事前の情報がなければ、 夏恋を期待してウキウキしていたに違いないが…… 違う意味でドキドキしながら再生ボタンを押した。
(以下、毎度のことながらネタバレ感想です。)
トラック1とトラック2の短い台詞で、 近くでお祭りがあることを知る→あまり乗り気ではないが、 彼女の浴衣姿が見たいので行くことにする、 という状況設定を分かりやすく説明している。
ある意味「コント・夏まつり2019」の導入部分のようだ。
「浴衣着んの?行く(即答)」のナチュラルすけべ感が美味しい。
トラック3からは終始「おや……りきいちの様子が……」 と言いたくなる謎テンションなので、 コントという第一印象は間違いではなかったのかもしれない。
そしてお祭り自体も何やら様子がおかしい。
これは……夏まつりエアプな力一さんの妄想……? と思っていたところで、最後にぽつぽつと吐露される心情。

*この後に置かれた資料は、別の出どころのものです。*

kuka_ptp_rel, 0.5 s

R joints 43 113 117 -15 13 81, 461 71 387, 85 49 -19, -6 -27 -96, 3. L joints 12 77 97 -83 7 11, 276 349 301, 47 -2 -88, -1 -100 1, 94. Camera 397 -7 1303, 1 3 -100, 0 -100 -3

初めて聴いたときはヤンデレ風味にも感じられたけれど、 聴けば聴くほど闇ではなく、ピュアな彼の願いに聞こえてくる。
そして最後まで聴いてからトラック1に戻ると、 台詞の意味合いが違って聞こえる。
今回のボイスは、力一さんと「疑似恋人のあなた」 の物語ではない。
力一さんが作り上げた夏まつりの世界に、「 ファンであるあなた自身」 が引きずり込まれている構図なのではないか。

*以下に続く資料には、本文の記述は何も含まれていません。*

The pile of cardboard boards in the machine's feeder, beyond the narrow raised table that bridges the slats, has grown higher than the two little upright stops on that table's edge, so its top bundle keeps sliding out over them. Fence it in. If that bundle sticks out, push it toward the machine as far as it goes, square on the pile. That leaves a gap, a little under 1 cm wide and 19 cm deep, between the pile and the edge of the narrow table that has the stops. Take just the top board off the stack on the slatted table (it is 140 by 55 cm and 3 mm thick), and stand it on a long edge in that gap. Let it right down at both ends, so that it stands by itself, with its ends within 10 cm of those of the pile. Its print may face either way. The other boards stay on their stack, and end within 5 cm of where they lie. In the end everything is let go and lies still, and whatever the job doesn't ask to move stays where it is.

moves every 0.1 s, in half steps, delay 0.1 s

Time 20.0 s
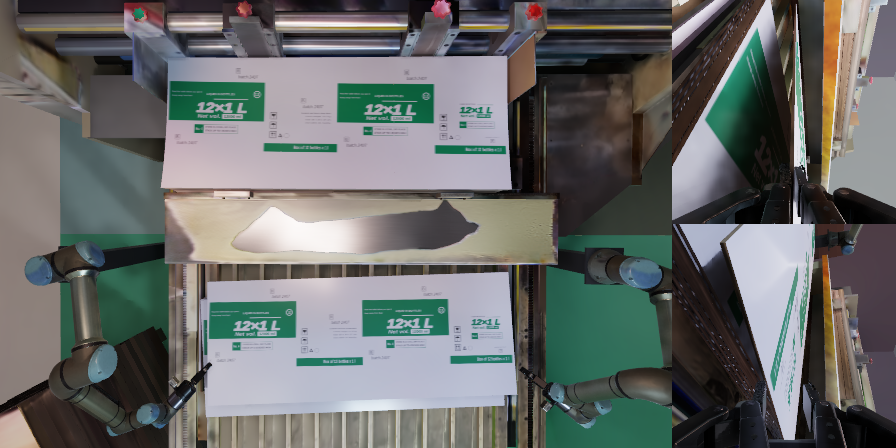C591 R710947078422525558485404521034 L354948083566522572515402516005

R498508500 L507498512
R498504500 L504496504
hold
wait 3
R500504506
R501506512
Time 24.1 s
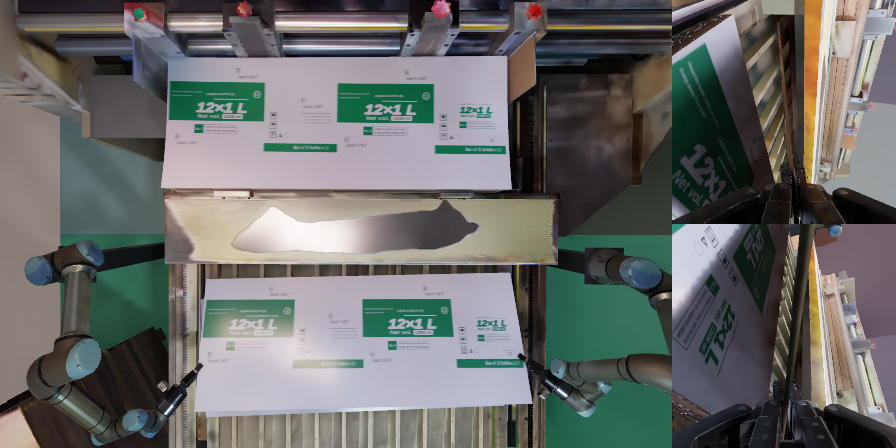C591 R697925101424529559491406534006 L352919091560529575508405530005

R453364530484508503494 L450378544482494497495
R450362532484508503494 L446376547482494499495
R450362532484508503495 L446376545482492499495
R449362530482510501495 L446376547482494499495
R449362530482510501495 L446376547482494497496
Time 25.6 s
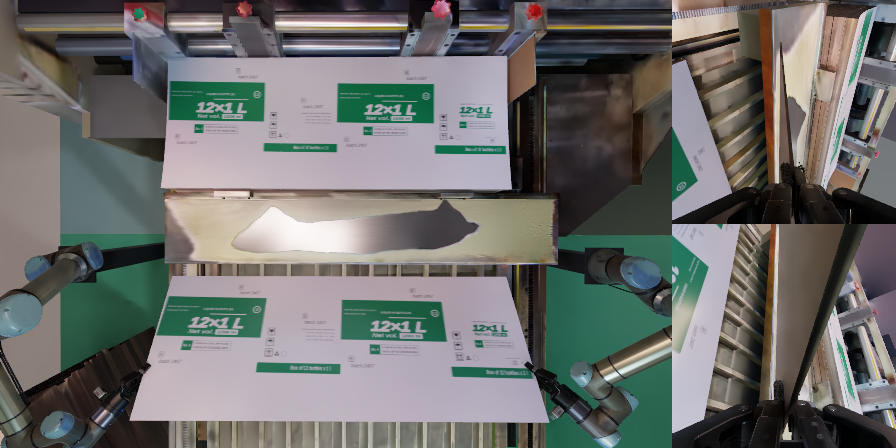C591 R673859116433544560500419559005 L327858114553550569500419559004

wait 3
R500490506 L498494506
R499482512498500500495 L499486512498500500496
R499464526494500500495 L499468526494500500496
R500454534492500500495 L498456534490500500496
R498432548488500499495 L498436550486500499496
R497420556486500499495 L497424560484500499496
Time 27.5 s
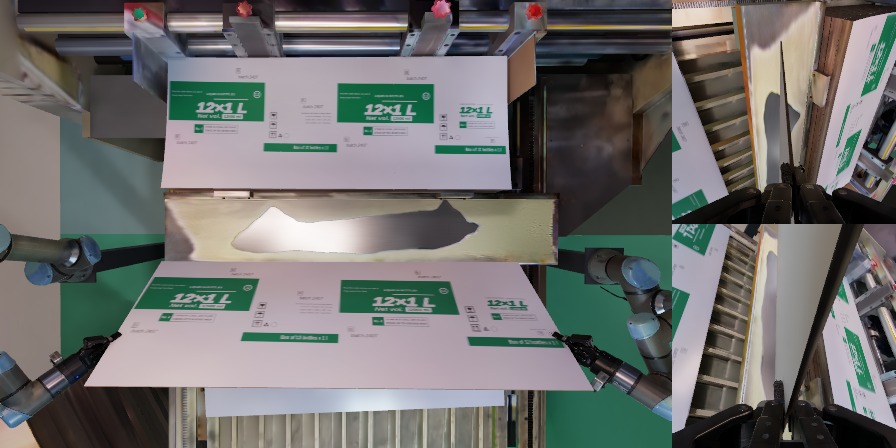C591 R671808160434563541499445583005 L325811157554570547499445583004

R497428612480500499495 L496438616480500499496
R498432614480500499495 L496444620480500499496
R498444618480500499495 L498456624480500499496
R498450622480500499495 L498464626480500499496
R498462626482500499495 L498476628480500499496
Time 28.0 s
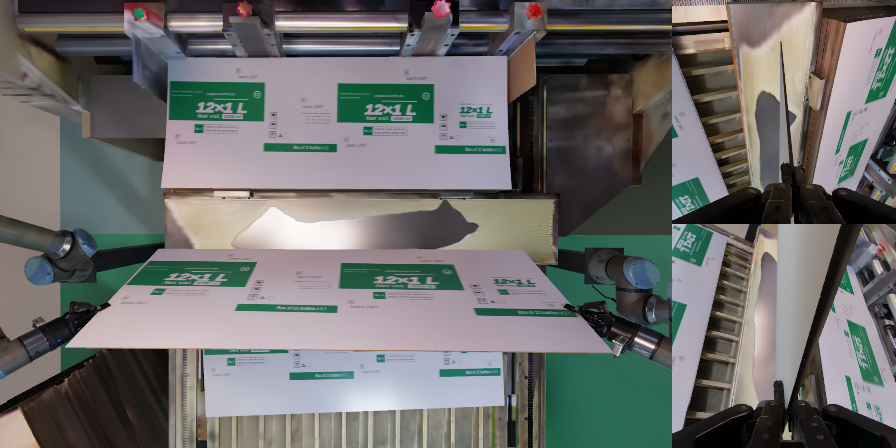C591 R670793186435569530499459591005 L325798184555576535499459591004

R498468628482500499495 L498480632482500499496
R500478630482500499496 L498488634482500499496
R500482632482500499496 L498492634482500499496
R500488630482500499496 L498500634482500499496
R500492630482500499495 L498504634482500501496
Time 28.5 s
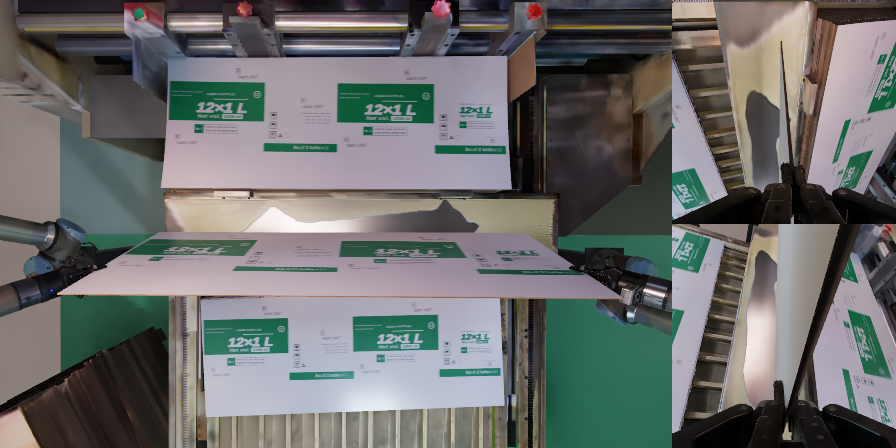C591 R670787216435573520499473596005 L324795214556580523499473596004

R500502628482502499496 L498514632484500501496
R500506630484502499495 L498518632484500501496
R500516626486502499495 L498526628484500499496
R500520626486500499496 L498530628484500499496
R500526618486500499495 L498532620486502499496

トラック1でボイス収録をしようとしていた力一さんは、 お祭りの存在に気付いても、実際には外に出ていない。
そもそも「あなた」という恋人も居ない。
お祭りに思いを馳せ、「こんなお祭りだったら嫌だなぁ」 という妄想のまま筆を走らせ、ウケ狙いの悪夢を作り上げて、 そこに名前も顔も知らない「あなた」を招いた。

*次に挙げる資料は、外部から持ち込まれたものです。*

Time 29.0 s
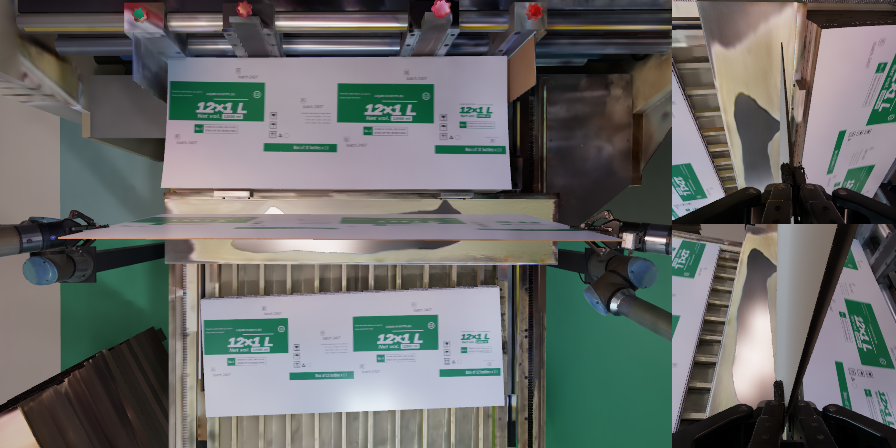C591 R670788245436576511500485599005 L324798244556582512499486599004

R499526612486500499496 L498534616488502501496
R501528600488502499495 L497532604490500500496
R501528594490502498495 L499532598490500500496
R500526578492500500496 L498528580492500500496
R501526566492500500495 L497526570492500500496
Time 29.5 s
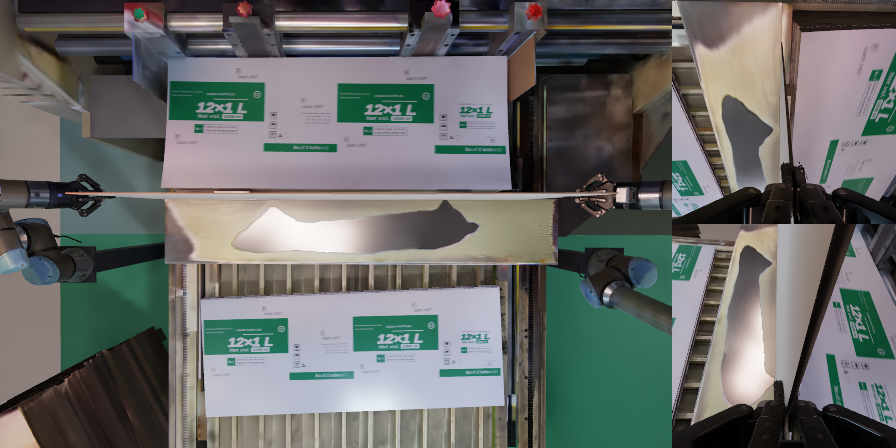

(ちなみにわたしは前回の記事で触れた、 人をおかしくさせる音声を作る回のりきいちファームを観た直後に 、このボイスを買いました。「ウケ狙いの悪夢」 を存分に味わわされた後なので、 耳を澄ませばケチャが聞こえてきそう……)
あくまで力一さんとファンの関係性なので、 人混みの中ではぐれそうでも、決して手は繋いでくれない。
でも「架空のあなた」という皮一枚を挟まず、直接「あなた自身」 に語りかけてくれているから、 ある意味ではいつもより距離が近い。
「はぐれないで」とどんなに願っても、手を繋いだり、 抱き締めたり、物理的に繋ぎ止めることは出来ない関係。
だけど「はぐれないで」という言葉を伝えれば、素直に喜び「 ぜってぇはぐれねーかんね」と言ってくれる。
彼の作り出す世界を面白がる「あなた」たちの姿に、 幸せを感じてくれている。
そんな彼をいつまでも応援したいと思える、素敵なボイスでした。
トラック6が終わった後、「あなた」はふと目を覚ます。
どうやら力一さんの配信を観ながら、寝落ちてしまったようだ。
夢に力一さんが出てきたような気がするのに、 内容が全く思い出せない。
「めちゃくちゃ面白かったはずなんだけどなぁ……」 とがっかりしながらも、何故だか唇から言葉が零れ落ちた。
「……はぐれないよ。大好き」
視聴後に残った質感はそんな感じ。
わたしの中では劇薬というより、睡眠薬でした。
そんな訳で、次はどうしましょうね……。
最後にやっぱり一言言っておこう。
りきちゃーん!!!!!!!!泣かないでぇぇぇぇぇぇ!!!!! !!!!!!!!